Opposition party has its way with budget; keeps impeachment drive

The main opposition Democratic Party of Korea slashed the government budget for next year and passed the reduced budget unilaterally through the Special Budget Settlement Committee.

The party, which has a majority in the National Assembly, is also pushing to impeach chair of the Board of Audit and Inspection and senior prosecutors. It seems determined to disturb the government.

The budget the majority party passed through the committee amid a ruling party boycott Friday reflects only reductions that it wants. The original government budget of 677.4 trillion won ($485 billion) was curtailed by 4.1 trillion won. It is the first time in the history of Korea’s constitutional governance that a budget bill was processed without bipartisan agreement in the budget committee.

The party removed special activity expenses for the presidential office and the National Security Office, specific work and special activity expenses for the prosecution and the Board of Audit and Inspection, and special activity expenses for the police. The expenses are related to activities that require secrecy such as intelligence gathering, narcotics trafficking investigation and probes related to national security. Setbacks in these offices' investigations will be inevitable.

The Assembly has so far acknowledged budgets for such activities undisclosed to the public. But the party abruptly removed all of them, citing the possibility of abuse. It is tantamount to revenge for indicting its leader, Rep. Lee Jae-myung, and auditing irregularities committed under the previous Moon Jae-in administration.

The government’s reserve fund of 4.8 trillion won was halved to 2.4 trillion won. The fund is used to pay for responses not only to natural disasters but also to economic crises. It cut 50.5 billion won the government had demanded for a drilling operation to uncover potential gas and oil reserves in the East Sea to 800 million won.

Constitutionally, the National Assembly must get consent from the government to increase the budget, but to reduce it, governmental agreement is not necessary. The Democratic Party used this rule to slash the budget. The party even gave up on increasing budgets for programs that it is interested in.

The Democratic Party is also pushing an impeachment drive. It reportedly plans to put to a vote in the Assembly plenary session tomorrow its bills to impeach Choe Jae-hae, chair of the Board of Audit and Inspection, and Lee Chang-soo, chief law enforcement officer of the Seoul Central District Prosecutors’ Office, and two other senior prosecutors of the office. If the party pushes these bills through, the total number of high-ranking officials it will have impeached will rise to 18.
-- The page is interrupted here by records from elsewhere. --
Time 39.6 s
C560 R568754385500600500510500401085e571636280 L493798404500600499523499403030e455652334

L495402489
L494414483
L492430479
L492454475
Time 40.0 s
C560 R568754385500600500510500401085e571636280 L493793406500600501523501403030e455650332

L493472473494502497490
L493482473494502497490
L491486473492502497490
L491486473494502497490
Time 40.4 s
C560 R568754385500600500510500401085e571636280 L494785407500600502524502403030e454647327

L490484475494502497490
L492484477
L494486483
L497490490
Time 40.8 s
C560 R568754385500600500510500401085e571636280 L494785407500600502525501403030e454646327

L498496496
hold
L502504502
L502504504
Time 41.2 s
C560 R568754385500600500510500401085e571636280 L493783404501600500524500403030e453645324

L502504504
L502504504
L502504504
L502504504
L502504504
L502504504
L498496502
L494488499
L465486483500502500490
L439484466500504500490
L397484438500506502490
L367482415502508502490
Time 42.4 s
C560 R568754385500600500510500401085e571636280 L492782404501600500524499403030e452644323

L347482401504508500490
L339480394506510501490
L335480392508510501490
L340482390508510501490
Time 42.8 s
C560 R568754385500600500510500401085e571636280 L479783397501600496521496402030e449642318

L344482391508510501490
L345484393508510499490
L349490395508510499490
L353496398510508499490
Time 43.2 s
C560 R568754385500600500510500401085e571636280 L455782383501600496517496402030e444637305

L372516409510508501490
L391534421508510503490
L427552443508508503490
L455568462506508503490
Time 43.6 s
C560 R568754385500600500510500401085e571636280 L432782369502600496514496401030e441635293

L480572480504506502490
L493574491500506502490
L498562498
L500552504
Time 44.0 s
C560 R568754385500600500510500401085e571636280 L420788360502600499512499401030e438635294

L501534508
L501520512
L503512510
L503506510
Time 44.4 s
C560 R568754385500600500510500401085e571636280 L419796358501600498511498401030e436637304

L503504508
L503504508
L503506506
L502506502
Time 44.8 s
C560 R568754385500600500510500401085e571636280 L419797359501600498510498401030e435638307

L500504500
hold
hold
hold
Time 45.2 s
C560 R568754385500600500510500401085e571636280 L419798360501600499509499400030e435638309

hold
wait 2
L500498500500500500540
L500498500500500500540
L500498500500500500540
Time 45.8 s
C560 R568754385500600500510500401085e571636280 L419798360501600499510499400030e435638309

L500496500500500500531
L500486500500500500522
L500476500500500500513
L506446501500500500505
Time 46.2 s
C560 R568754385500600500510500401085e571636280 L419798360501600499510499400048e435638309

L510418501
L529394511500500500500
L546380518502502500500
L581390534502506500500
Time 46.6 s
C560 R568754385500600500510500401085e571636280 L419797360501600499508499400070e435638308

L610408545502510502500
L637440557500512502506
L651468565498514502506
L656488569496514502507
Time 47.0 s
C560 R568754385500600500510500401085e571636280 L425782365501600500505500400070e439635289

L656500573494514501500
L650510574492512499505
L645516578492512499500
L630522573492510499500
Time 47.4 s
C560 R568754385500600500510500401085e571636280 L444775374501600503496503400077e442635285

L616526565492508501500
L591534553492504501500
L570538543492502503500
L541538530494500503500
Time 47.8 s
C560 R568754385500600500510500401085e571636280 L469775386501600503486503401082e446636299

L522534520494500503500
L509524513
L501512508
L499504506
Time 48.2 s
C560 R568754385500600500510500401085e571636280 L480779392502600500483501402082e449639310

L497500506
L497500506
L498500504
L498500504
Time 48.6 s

If the chief prosecutor of Seoul District is suspended, it will hamper not only the cases against Lee, but also those involving other individuals.

The party cites several reasons for pushing to impeach Choe, but they are just formalities. If the BAI head is impeached, it would be the first time for the top post to be vacated. The inspection of government agencies will likely run into problems.

The main opposition party's push to impeach the BAI head appears to be an act of political retaliation. The board has audited allegations related to Moon’s major policies: that government statistics were manipulated, that the deployment of the Terminal High Altitude Area Defense missile system was intentionally delayed, and that data was manipulated to decommission the Wolseong nuclear power plant.

Even if the Assembly approves impeachment bills against Choe and three prosecutors, the chances are slim that the Constitutional Court will uphold the impeachments. Earlier, the court rejected impeachment bills presented by the party against Interior and Safety Minister Lee Sang-min and two prosecutors. And yet the party continues its impeachment drive, apparently to disrupt the government.

The party is said to be toying with the idea of impeaching Defense Minister Kim Yong-hyun and recommending the dismissal of Agriculture, Food and Rural Affairs Minister Song Mi-ryung. It seems to be opportunistically eyeing the fall of the Yoon government. The government does not only belong to Lee and his party. They should stop trying to disturb the government.